Kobiety, nie powinnyście być uległe swoim mężom. Mężczyźni i kobiety powinni żyć w harmonii. To oznacza, że obie strony przejawiają aspekty jin i jang, a nie że kobieta jest jedynie jin a mężczyzna jedynie jang, czyli że kobieta jest słaba, uległa, łagodna, bezbronna a mężczyzna bezwzględny, despotyczny, pełen przemocy, wywołujący lęk u kobiety.

Jeśli masz takie małżeństwo popracuj nad sobą. Cena za brak elementu jang może być tak wysoka, jak w przypadku mojej znajomej, albo jeszcze wyższa.

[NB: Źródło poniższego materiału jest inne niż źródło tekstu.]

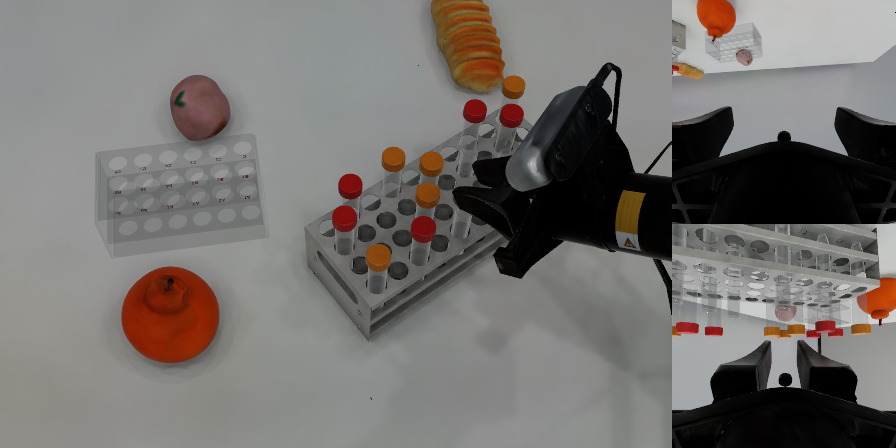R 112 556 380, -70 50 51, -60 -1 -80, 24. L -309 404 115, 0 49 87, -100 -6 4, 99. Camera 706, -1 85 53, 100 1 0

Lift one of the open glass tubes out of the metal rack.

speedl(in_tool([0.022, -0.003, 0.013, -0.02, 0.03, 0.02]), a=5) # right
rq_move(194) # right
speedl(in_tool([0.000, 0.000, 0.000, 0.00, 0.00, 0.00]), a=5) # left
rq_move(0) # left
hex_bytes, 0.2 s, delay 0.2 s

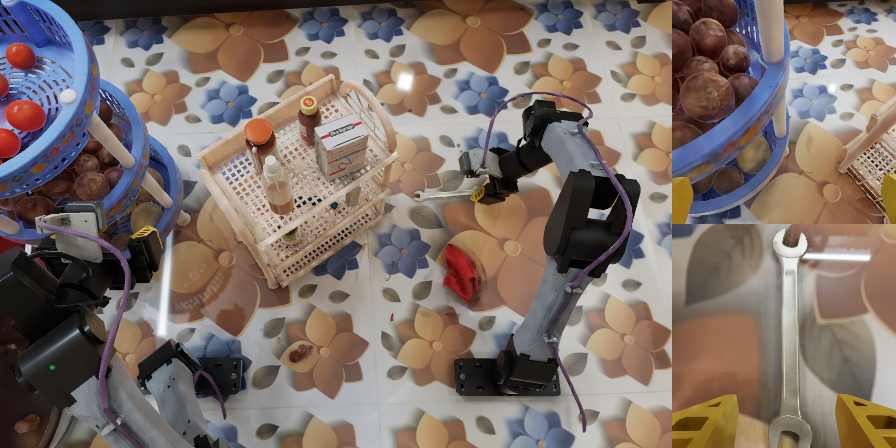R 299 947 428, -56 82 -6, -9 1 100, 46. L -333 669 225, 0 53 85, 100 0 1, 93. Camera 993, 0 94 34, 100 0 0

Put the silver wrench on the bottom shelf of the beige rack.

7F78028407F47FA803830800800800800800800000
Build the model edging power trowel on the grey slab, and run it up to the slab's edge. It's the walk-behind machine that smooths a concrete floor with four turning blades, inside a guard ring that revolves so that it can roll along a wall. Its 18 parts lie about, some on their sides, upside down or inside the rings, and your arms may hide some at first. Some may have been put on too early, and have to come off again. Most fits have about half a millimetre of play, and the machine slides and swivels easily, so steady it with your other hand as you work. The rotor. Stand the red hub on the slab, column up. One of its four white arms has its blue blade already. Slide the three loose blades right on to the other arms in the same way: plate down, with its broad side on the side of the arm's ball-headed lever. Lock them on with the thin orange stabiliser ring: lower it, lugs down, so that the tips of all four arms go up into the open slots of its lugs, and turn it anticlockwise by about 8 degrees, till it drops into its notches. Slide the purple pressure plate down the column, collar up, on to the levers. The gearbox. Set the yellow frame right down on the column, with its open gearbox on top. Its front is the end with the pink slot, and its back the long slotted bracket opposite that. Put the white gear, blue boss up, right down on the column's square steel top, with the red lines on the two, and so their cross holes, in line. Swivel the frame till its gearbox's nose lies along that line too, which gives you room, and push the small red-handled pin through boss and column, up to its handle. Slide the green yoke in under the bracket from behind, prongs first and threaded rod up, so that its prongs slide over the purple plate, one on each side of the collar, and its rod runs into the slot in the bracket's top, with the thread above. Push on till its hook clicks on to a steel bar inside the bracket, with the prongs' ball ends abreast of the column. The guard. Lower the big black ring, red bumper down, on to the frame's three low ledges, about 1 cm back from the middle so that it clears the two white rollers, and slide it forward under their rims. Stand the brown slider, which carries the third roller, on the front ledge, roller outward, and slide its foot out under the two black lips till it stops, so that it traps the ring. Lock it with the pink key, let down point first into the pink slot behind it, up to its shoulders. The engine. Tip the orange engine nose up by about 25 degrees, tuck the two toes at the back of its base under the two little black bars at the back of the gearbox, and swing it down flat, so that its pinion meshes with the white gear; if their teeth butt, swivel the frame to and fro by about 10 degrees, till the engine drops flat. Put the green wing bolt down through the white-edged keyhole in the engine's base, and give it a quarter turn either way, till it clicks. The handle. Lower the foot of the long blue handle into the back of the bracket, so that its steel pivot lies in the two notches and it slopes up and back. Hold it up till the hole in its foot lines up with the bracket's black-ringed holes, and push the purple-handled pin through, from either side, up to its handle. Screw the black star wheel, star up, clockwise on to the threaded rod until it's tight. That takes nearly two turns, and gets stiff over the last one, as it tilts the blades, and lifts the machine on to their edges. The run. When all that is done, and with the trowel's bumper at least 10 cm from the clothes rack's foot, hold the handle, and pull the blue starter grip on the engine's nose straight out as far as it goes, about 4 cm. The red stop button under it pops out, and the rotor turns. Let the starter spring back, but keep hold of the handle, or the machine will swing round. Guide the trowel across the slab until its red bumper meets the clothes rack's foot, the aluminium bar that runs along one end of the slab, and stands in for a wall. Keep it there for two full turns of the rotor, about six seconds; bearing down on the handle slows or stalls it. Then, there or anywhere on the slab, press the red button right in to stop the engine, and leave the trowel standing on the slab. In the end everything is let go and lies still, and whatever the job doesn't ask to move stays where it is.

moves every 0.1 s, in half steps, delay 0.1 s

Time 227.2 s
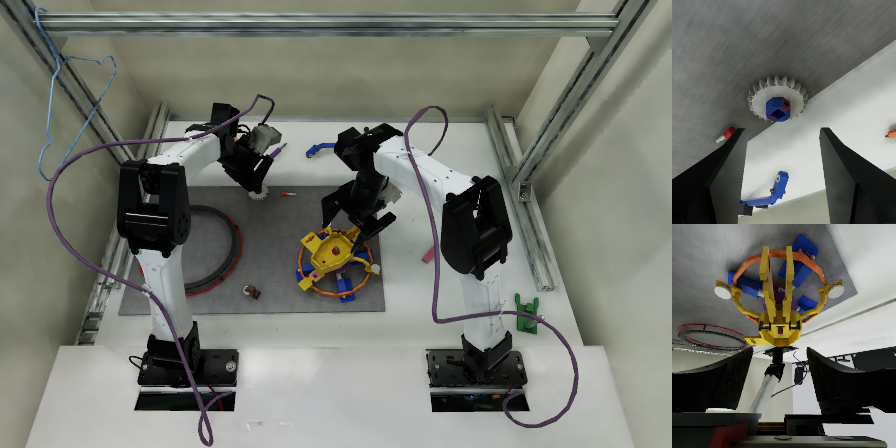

To nie problemy życia sprawiają, że się stresujesz, ale twoje poczucie bezradności. Gdy masz jin i jang w harmonii, jin dostarcza ci twórczych pomysłów a jang skutecznie je realizuje, nie pozwalając nikomu stanąć ci na drodze. W ten sposób, dzięki harmonii jin i jang, problem staje się wyzwaniem, a podejmowanie się wyzwań będzie twoją pasją.

Ludzie dookoła nie lubią wyzwań, wolą spokojne, proste, nudne życie, ponieważ albo brakuje im jaj (chciałem powiedzieć jang), tak że przerażają ich okoliczności, albo twórczych pomysłów i subtelnej wizji, czyli jin-tuicji.